前橋国際大が26年度開設、“フードテック” 新学部の狙い
共愛学園前橋国際大学は「デジタル・グリーン学部」を2026年度に新設する。情報・デジタルと食・環境をつなぐフードテックなどを学べるようにする。文部科学省が新設した基幹教員制度を用いIT企業の社員らを教員として採用し、専門的な知見を持つ人材を育てる。文系単科大学からの転身で、地域ニーズに対応しやすくする。

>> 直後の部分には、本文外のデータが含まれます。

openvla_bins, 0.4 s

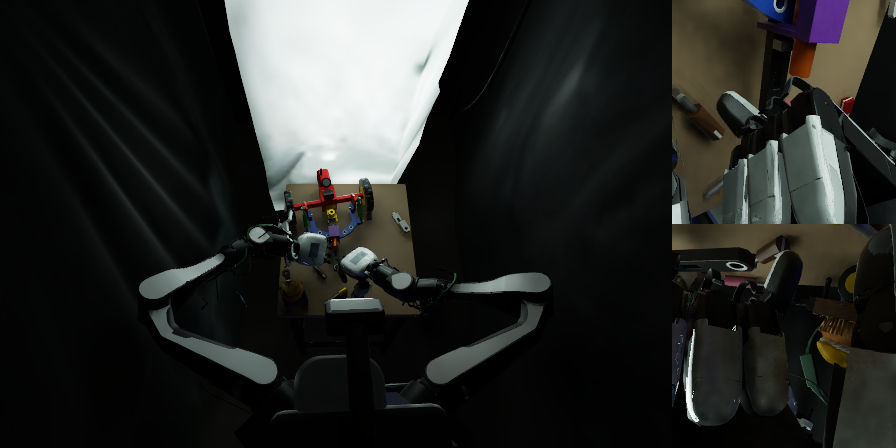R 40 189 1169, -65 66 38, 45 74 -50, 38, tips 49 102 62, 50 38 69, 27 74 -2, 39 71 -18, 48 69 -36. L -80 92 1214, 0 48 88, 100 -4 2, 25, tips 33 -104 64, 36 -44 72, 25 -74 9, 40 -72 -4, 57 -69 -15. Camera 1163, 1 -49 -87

共愛学園前橋国際大学は現在、国際社会学部のみで1学年の定員は約300人。これを250人に減らし、デジタル・グリーン学部を同100人で新設する。文科省への設置認可申請を24年度に予定している。
同大は学生の9割が群馬県内出身者で、就職も8割が同県内。群馬県は食品産業の規模が大きい。前橋市は国のデジタル田園都市国家構想と連動し「デジタルグリーンシティ」構想を推進中だ。
同大はこうした状況を踏まえてデジタル・グリーン学部のカリキュラムを構築。食の6次産業における脱炭素、センサーの技術やデータを使った農業「インターネット・オブ・プラント」や酒造りの匠の技の再現などで、新学部の卒業生が地域社会に貢献できると見る。
教員の採用では、文科省が大学設置基準改正で設けた基幹教員制度を導入する。主要科目の担当が8単位以上などの条件で、別組織に所属する人を設置基準上はその大学の教員としてカウントできる仕組みだ。
今回は企業人や自治体関係者をクロスアポイントメント(複数組織との雇用契約)で活用し、IT企業の社員などに教員として活躍してもらう。学生は現場経験に基づく講義を受けられ、大学は教員の人件費を抑制できるメリットがある。